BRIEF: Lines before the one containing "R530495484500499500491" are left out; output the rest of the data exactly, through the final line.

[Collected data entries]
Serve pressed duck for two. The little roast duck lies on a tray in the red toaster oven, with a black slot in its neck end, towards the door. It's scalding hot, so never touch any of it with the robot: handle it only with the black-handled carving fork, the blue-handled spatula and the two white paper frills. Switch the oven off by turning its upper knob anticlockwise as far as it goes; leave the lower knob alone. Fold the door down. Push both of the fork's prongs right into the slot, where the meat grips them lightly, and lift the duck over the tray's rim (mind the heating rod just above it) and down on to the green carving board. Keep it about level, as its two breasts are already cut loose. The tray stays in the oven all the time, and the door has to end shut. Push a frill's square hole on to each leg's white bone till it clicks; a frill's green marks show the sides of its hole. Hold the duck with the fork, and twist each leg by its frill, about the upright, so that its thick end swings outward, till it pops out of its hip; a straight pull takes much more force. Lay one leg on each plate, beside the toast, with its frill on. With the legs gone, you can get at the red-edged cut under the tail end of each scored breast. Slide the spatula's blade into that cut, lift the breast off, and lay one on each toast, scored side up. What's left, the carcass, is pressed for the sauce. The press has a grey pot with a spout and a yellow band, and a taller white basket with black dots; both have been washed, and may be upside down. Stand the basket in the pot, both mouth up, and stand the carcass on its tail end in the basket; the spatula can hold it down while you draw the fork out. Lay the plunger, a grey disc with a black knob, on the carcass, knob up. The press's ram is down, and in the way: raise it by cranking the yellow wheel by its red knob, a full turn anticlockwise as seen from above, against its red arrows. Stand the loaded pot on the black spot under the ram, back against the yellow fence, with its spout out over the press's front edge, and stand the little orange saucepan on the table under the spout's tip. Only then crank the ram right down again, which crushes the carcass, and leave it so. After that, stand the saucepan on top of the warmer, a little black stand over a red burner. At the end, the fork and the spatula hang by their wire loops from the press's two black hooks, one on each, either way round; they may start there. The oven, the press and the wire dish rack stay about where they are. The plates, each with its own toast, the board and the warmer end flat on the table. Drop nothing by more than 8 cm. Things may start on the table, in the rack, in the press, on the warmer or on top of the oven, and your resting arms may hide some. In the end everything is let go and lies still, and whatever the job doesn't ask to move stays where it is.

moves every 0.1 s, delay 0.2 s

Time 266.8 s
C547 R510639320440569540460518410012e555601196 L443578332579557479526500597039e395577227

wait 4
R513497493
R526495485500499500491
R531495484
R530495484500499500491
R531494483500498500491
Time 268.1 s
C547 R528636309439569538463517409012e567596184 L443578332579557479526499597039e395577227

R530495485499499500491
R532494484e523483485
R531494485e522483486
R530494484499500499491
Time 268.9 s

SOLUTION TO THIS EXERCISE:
R530495484500499500491
R531494483500498500491
Time 268.1 s
C547 R528636309439569538463517409012e567596184 L443578332579557479526499597039e395577227

R530495485499499500491
R532494484e523483485
R531494485e522483486
R530494484499500499491
Time 268.9 s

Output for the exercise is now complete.